On pouvait malheureusement s’y attendre. Les sites archéologiques syriens sont le point de mire des rebelles. Le patrimoine culturel de la Syrie, héritage d’une histoire millénaire, est la partie la plus vulnérable mais aussi la plus attrayante pour les destructeurs du pays arabe. Complètement indifférents à la valeur qu’ont les sites et les pièces de collection aux yeux des Syriens mais aussi pour les personnes un tant soit peu civilisées, les rebelles sont en train de faire des ravages pour en tirer quelque profit. L’Irak a été pillé en son temps sous l’œil complice des troupes d’occupation. C’est désormais au tour de la Syrie. « Certains jours nous sommes des combattants et d’autres, nous sommes archéologues », déclare ironiquement dans un entretien au Washington Post un jeune rebelle de 27 ans originaire de la ville d’Idlib. Comme lui, d’autres rebelles interrogés par le quotidien d’Outre-Atlantique ont admis la contrebande d’antiquités, officiellement pour financer leur lutte contre le gouvernement de Bachar el-Assad.
Toujours selon le Washington Post, des dizaines d’œuvres ont disparu en quelques mois à peines. Pis, certaines sont irrémédiablement endommagées. Parmi les objets volés, une statue en or datant de l’époque araméenne (VIIIème siècle avant l’EC) provenant du musée d’Hama et désormais inscrite sur les tablettes d’Interpol. Plus grave encore, des mosaïques byzantines de la cité romaine d’Apamée, près d’Alep, ont été retirées au bulldozer.
Ceci n’est pourtant que la partie émergée de l’iceberg, et quand on sait tout ce que la Syrie recèle en matière de patrimoine (Palmyre, les châteaux des croisés, les sites pré-phéniciens, les villes de Damas et Alep, etc.), on peut facilement imaginer que les contrebandiers y trouveront leur compte.

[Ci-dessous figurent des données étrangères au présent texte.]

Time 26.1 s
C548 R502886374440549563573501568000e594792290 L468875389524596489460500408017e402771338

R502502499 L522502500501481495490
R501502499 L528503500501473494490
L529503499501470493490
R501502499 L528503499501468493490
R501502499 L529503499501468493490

Il existe, selon le Washington Post, de véritables équipes de fouilles composées de jeunes dont la mission est de trouver dans les sites archéologiques de l’or, des statuettes, des mosaïques, et tout ce qui peut avoir une valeur marchande, fut-ce au prix d’irréparables déprédations. La destination principale des œuvres volées est la Jordanie, où la contrebande est favorisée par le flux quotidien de quelque 2.000 réfugiés. « Tous les jours, nous sommes contactés pour acheter de l’or syrien, des mosaïques syriennes et des statuettes syriennes », a confirmé un antiquaire d’Amman. « Damas est vendue ici à Amman, pièce par pièce ».

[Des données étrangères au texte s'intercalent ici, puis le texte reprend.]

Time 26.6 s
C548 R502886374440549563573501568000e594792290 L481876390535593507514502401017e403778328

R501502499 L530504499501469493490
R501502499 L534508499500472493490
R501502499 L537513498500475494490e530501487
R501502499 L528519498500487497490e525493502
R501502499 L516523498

La contrebande syrienne rappelle ce qui est survenu durant l’invasion de l’Irak par les États-Unis, car la Jordanie était également considérée comme un point de passage obligé pour les trésors volés. « Il est encore trop tôt pour comparer la situation en Syrie avec ce qui s’est passé en Irak », a dit Nayef Al Fayez, ministre du tourisme et des antiquités de Jordanie, «  mais quand il y a des problèmes de sécurité, les sites archéologiques en sont les premières victimes. Et nous nous attendons à ce que ces événements se multiplient ».

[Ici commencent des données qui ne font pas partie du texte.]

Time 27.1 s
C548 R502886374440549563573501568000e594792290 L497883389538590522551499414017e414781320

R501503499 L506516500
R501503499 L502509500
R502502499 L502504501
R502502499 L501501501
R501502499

L’UNESCO n’a pas été en mesure pour le moment de quantifier l’ampleur des pillages et des détériorations du fait de la difficulté d’accéder aux sites historiques dans un pays en proie à des attaques terroristes. Le krak des chevaliers, l’un des plus beaux châteaux inscrit au patrimoine de l’humanité, a été exposé à des tirs et à des bombardements. Les anciens souks d’Alep sont partis en fumée et la ville de Bosra, jadis capitale de la province romaine d’Arabie, a subi également d’importants dommages.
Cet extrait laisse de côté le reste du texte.